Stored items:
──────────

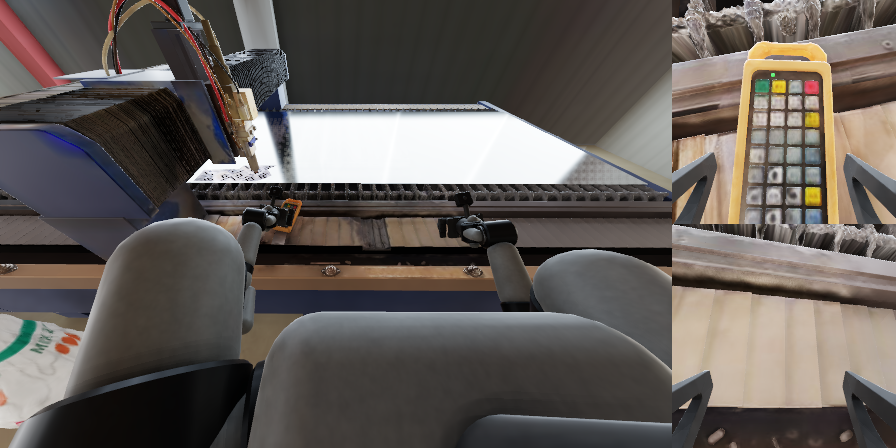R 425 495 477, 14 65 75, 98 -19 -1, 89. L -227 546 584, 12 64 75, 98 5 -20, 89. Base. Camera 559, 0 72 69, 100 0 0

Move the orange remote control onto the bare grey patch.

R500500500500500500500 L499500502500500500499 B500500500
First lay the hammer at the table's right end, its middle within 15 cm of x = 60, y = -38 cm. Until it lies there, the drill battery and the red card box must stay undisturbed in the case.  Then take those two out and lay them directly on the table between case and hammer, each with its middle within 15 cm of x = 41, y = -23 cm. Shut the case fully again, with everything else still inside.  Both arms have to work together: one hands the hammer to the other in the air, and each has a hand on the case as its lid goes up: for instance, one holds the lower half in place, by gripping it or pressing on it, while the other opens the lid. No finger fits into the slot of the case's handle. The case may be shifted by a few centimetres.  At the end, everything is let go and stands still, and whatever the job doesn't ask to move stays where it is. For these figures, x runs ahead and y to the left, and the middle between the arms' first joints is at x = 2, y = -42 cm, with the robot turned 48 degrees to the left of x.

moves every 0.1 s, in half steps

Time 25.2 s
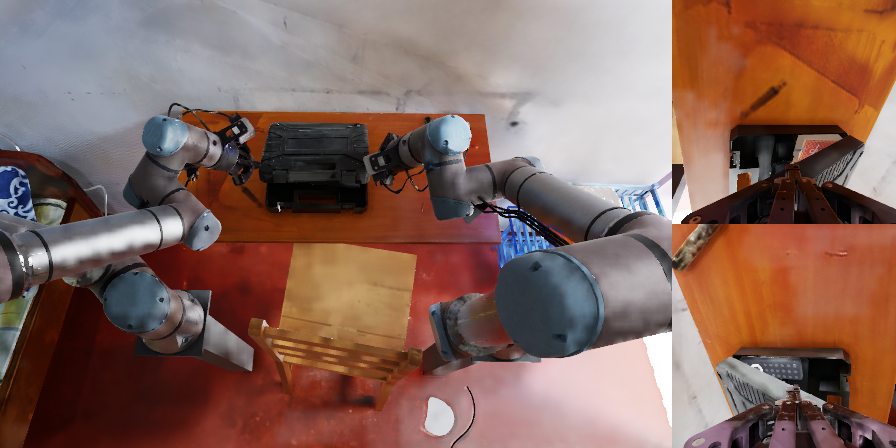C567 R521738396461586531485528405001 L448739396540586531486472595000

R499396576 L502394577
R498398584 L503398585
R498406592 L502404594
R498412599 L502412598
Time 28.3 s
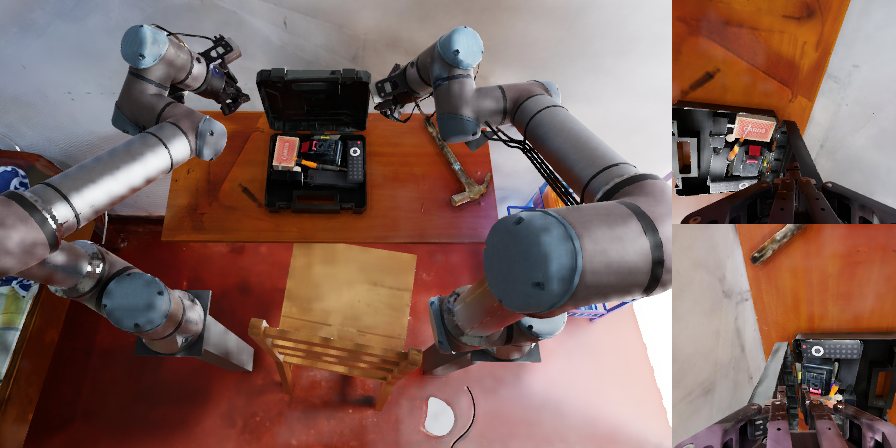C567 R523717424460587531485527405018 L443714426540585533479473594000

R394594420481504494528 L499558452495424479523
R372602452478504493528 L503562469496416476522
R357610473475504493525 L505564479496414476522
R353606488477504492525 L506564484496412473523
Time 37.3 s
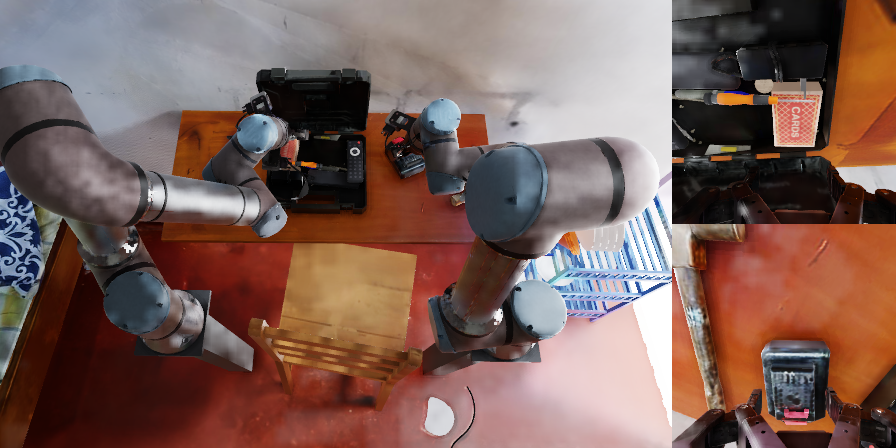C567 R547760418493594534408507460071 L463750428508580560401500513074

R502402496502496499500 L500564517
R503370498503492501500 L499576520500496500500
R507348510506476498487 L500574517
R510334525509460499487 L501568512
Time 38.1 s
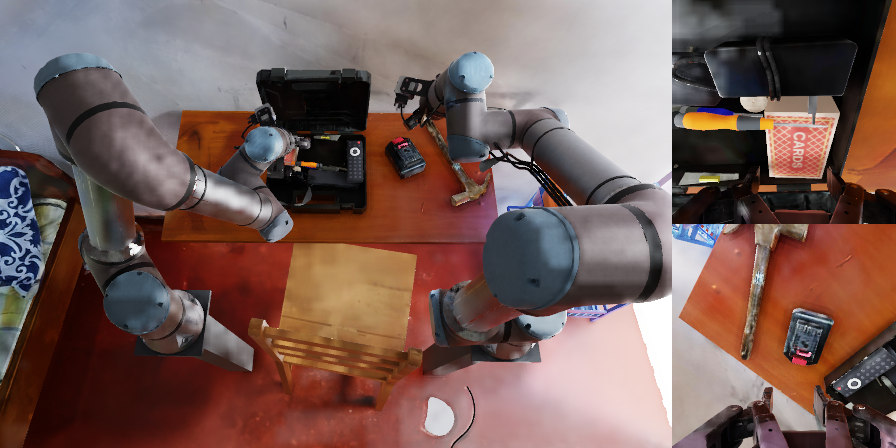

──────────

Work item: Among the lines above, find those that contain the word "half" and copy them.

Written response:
First lay the hammer at the table's right end, its middle within 15 cm of x = 60, y = -38 cm. Until it lies there, the drill battery and the red card box must stay undisturbed in the case.  Then take those two out and lay them directly on the table between case and hammer, each with its middle within 15 cm of x = 41, y = -23 cm. Shut the case fully again, with everything else still inside.  Both arms have to work together: one hands the hammer to the other in the air, and each has a hand on the case as its lid goes up: for instance, one holds the lower half in place, by gripping it or pressing on it, while the other opens the lid. No finger fits into the slot of the case's handle. The case may be shifted by a few centimetres.  At the end, everything is let go and stands still, and whatever the job doesn't ask to move stays where it is. For these figures, x runs ahead and y to the left, and the middle between the arms' first joints is at x = 2, y = -42 cm, with the robot turned 48 degrees to the left of x.
moves every 0.1 s, in half steps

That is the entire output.